Вот это определение ”между своими” и является главным. Наталья Андреевна не только мой большой друг, непревзойдённый мастер, обаятельный и приятный собеседник, но, и – продолжатель технических и технологических методик Чуракова. Мой незаменимый консультант, неназойливый и тонкий педагог, настоящий наставник молодых, воспитавший десятки музейных реставраторов не одного поколения. Кладезь! Хорошо, что есть она, а то, читая `многоумные`, `многомудрые`, припудренные псевдонаукой доклады, последовательно издаваемые `Третьяковской галереей`, современных (`практикующих`, так сказать) реставраторов, можно только сбивать ими с истинного пути вступающих на него молодых учащихся реставраторов и самому впадать в `глубокую кому` и депрессию: “от чего всё так”. «Не мучь себя и картину, получай удовольствие; трудись всегда. Дома и на работе – пиши, копируй, чтобы ты был в тонусе. Интересуйся искусством, живи им. Бери `халтуру`, зарабатывай, живи полноценно, не теряй мастерства. Работай так, чтобы получать радость! Надо понимать и любить художника, которого реставрируешь. Любить жизнь и жить!» – пересказывает мне часто Наталья Андреевна слова своего прекрасного и любимого учителя…
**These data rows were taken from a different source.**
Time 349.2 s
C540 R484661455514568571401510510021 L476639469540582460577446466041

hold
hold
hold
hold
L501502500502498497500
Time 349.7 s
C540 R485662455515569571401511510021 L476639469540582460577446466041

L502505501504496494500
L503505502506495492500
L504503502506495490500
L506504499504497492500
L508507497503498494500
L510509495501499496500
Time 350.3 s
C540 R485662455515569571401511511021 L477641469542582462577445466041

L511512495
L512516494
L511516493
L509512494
Я-то – метр шестьдесят пять (или шесть? не помню… или, наоборот? перед армией и измерялся последний раз), а она – ещё меньше меня в два раза. Об остальном я писать не буду… А улыбка! да… Сколько мужчин (и сколько среди них выдающихся, известных, непростых [в хорошем смысле]) было у её колен. Почему было – и сейчас – отбоя им нету… `Несть числа`. Скромная… Живая, заводная, открытая, душевная, щедрая на деньги, слова, угощения, благородная. Она – француженка. Её девичья фамилия – Савари. Однажды, в фильме ‘ВАТЕРЛОО’ при Наполеоне я увидел на экране – Савари, адъютанта Наполеона… Это был, верно, один из её славных предшественников. Такой, ничего себе… сам. Хотя, конечно же, это был лишь хороший актёр эпизода, но я поверил – в жизнь.
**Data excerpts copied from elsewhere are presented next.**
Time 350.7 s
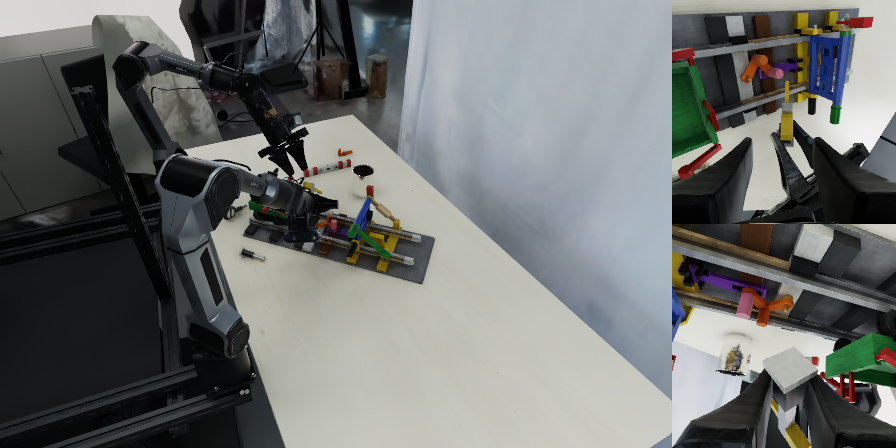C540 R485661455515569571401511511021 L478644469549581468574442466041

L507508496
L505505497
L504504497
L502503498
У нас миллион общих знакомых и нитей, нас связующих – нам есть что и кого обсуждать и обсудить по телефону до белого раскаления трубки и нервных срывов домашних. Самая удачная моя шутка-розыгрыш? – хотите расскажу?
Пожалте-с! Прошу!
Наталья Андреевна повествовала как-то мне о своей первой любви. (Мы что-то натягивали вместе. – Я был на очередной стажировке от музея, музея-заповедника “АБРАМЦЕВО”, в Центре Грабаря. Она – мой неизменный руководитель вот уже – сколько?.. дай Бог памяти!..) Первый был у неё – голубоглазый Вадим. Моряк, красавец, силач, гимнаст. Она соврала, что ей было – восемнадцать (или шестнадцать?). (А было – порядка четырнадцати, кажется.) Они занимались в студии вместе… Вадим – после фронта. Герой. С густым чубом. Светловолосый. Она – брюнетка. Он – в три раза крупнее. Ёё.
Назначили свидание.
Она долго ждала. Вадим не пришёл. Исчез.
И больше не появился вообще. Никогда. И больше она о нём не слышала. Ничего. Никогда. Исчез. Совсем. Ничего, как она ни искала. И из студии. Исчез. И она не нашла его больше.
Ей было где то в районе – тринадцати-четырнадцати тогда. Она соврала Вадиму. Голубоглазый такой. Герой. В медалях. Гимнаст. Блондин. Хорошо рисовал, писал маслом… «Загляденье», – охарактеризовала она его мне коротко (и мгновенно).
Это было после войны. Сразу… Сразу…
После…
Мы что-то натягивали с Натальей Андреевной. На подрамник. (Левитана, кажется? Серова? Кончаловского? Удальцову? да, какая разница!..)
Я слушал молча.
Вадим Сергеевич (Житников) у которого я учился печатной графике в Московском государственном академическом художественном училище имени-памяти 1905-го года (73 – 77), а затем офорту в Московском государственном академическом художественном институте имени Василия Ивановича Сурикова (83 – 89), подарил мне на защиту моего диплома в Институте свой офорт – вид Римских развалин – в знак примирения: мы немного ссорились: он ругался и хватал наших девчонок за руки, я вступался – ещё и ревновал, наверное: они всегда были для меня `королевнами`, даже некрасивые, даже толстые, даже отстающие, даже те, кто не ходит и не ходил на занятия, троечницы, двоечницы. На офорте, подаренном Вадимом Сергеевичем, была трогательная надпись – посвящение – мне. В знак доброго и особенного ко мне расположения, уважения, любви; с самыми искренними мне пожеланиями в жизни, творчестве, любви. Карандашом. Обычно, на офортной, – да и, вообще, на “печатной”, предназначенной для печатной графики, – бумаге все надписи делают(ся) карандашом, предпочтительнее – простым. Дома я стёр надпись. И написал новую. Карандашом: «Натке <…> Твой голубоглазый Вадим». Посмеялся. Конечно.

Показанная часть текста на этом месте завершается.